Yesterday was the funeral for my dad, a day I had always hoped I would never have to witness. It came too early…at 61 he was full of life. He retired last year after working 44 years for General Motors he did not greet retirement with long days spent lying around the house he met it with long rides on his motorcycle, spending time with his 3 grand kids and singing in his Barbershop Quartets. The funeral was a fitting tribute to a great man who was obviously loved by throngs of people. There was the memorial service where his Men’s Chorus sang his favorite songs including the Irish Parting Prayer….may the road rise to meet you…..may God hold you in his hand until we meet again…..it hurt. He was buried in the Great Lakes National Cemetery like the proud Soldier he was. Full Military Honors were bestowed on him in recognition for his faithful service to his country in Viet Nam and his years spent in the U.S. Army. A 21 gun salute, the bugler played the mournful “Taps” and the stoic Army Honor Guard carried his flag draped coffin into the pavilion overlooking the lake where they folded the flag and presented it to my mom. He was a hero, not for the way he died but for the way he lived. Kind, generous, proud, strong I could go on for days typing descriptive word after descriptive word for what he was.
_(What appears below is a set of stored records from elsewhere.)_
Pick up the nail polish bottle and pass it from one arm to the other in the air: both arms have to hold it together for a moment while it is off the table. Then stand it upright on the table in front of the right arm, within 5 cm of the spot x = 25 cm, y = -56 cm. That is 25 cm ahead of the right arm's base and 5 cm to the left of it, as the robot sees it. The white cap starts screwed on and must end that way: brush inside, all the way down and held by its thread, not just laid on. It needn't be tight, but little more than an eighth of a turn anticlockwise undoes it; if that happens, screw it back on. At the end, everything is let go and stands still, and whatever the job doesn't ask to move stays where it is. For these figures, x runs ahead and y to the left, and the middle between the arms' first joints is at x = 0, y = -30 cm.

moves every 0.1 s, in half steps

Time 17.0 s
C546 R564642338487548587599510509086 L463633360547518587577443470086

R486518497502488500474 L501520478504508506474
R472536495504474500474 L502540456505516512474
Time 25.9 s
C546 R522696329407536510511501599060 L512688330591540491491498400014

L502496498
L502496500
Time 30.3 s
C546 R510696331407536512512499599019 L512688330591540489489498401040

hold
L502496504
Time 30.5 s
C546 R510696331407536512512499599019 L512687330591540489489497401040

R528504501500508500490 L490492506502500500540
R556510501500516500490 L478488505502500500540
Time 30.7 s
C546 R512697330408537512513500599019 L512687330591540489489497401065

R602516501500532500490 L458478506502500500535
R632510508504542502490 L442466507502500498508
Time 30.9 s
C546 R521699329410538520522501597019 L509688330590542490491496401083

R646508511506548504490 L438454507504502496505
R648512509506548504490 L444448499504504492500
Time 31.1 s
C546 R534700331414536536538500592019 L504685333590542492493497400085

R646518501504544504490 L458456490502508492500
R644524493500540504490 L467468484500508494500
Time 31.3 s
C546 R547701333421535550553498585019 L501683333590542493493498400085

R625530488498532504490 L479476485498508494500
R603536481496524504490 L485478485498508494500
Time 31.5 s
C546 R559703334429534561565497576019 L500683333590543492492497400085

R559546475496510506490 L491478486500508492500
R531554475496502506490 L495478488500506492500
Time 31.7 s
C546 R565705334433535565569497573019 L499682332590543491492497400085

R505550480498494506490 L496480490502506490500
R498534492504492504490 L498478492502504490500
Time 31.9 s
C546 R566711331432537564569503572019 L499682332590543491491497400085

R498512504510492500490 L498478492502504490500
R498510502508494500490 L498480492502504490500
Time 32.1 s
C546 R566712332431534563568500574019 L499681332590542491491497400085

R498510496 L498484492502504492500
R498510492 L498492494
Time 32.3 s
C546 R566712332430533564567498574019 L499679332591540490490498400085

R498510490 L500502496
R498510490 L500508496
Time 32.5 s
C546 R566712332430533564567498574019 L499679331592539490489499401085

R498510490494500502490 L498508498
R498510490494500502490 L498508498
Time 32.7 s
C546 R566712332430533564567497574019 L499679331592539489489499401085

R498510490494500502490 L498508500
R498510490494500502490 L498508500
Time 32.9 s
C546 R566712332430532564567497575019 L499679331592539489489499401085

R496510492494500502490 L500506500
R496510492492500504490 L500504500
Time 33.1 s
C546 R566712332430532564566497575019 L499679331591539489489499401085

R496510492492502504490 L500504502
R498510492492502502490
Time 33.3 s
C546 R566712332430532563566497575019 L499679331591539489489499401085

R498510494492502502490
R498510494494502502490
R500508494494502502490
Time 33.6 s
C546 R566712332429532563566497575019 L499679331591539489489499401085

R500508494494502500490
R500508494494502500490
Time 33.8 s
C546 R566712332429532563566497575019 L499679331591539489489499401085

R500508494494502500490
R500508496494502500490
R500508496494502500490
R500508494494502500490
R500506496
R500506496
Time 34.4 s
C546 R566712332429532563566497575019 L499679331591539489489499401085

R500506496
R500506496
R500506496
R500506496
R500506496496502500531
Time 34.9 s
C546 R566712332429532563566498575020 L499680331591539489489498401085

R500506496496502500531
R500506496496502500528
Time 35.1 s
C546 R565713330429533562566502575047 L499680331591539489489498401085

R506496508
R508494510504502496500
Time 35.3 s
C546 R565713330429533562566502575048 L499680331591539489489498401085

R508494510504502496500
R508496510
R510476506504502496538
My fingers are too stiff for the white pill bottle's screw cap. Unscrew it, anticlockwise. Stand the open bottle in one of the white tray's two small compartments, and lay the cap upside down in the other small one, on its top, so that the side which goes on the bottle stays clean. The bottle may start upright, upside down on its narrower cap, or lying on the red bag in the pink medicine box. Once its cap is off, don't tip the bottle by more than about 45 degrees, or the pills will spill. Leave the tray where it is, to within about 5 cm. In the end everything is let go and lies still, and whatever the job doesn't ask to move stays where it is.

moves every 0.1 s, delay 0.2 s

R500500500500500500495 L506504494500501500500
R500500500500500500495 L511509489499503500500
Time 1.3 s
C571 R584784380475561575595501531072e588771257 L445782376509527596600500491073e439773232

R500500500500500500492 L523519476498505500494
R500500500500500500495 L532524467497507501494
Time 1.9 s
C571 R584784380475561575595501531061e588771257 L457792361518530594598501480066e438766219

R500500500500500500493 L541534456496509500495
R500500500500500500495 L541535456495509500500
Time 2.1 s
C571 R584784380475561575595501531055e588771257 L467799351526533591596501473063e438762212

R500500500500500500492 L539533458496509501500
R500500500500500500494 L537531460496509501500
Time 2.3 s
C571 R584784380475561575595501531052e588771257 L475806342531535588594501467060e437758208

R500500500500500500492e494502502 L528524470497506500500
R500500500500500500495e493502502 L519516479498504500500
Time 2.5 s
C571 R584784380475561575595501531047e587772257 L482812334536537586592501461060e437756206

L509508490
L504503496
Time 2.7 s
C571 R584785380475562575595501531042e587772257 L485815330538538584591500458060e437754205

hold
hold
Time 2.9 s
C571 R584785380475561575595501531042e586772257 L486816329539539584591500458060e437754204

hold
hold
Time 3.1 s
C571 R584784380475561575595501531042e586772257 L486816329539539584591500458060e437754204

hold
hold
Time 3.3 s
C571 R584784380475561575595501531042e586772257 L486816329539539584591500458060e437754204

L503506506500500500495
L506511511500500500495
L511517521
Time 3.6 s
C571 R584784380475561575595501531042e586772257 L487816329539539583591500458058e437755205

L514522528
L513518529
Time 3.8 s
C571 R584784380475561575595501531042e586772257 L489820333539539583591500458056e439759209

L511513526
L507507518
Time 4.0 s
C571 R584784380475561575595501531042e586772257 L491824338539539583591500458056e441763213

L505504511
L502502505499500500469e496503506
My family has some tough times in our future trying to come up with a way to live our lives without him next to us. My brother and I have now have to step into his place caring for my mom who only 3 months ago had her last radiation treatment for breast cancer. He cared for her for the last year like he did 13 years ago when she had a horrid battle with Leukemia. He never wavered from the fight and now we have to try to summon the strength to do the same, he would expect that from the two of us because to him family was everything.
I went for a short ride the other day just to blow off some steam and try blank out my mind if even for just an hour. Somehow the ride left me in worse shape than I was when I left. Instead of just being sad I was exhausted and sad. Perhaps riding should have been put on hold for a while but I longed for that blankness that riding provides me. That day we were supposed to meet with the Pastor who was going to give the Eulogy at the funeral. I tried again the next morning to get to the point where I didn’t have to think for a few hours…I made it to 8 miles before I felt like I was going to collapse. I was shaking and exhausted, like someone had drained every ounce of energy I had. I had doubts whether or not I could actually make it home. I contemplated calling my wife to come get me but it was 5am and she was sleeping. I think I averaged about 6 miles per hour on the return home. I hung the bike back on the hooks in the garage and have not even glanced in that direction for days. I will post when I can, when there is something to report, I just don’t know when that will be. Somehow my exhausted brain is telling my body it to is exhausted.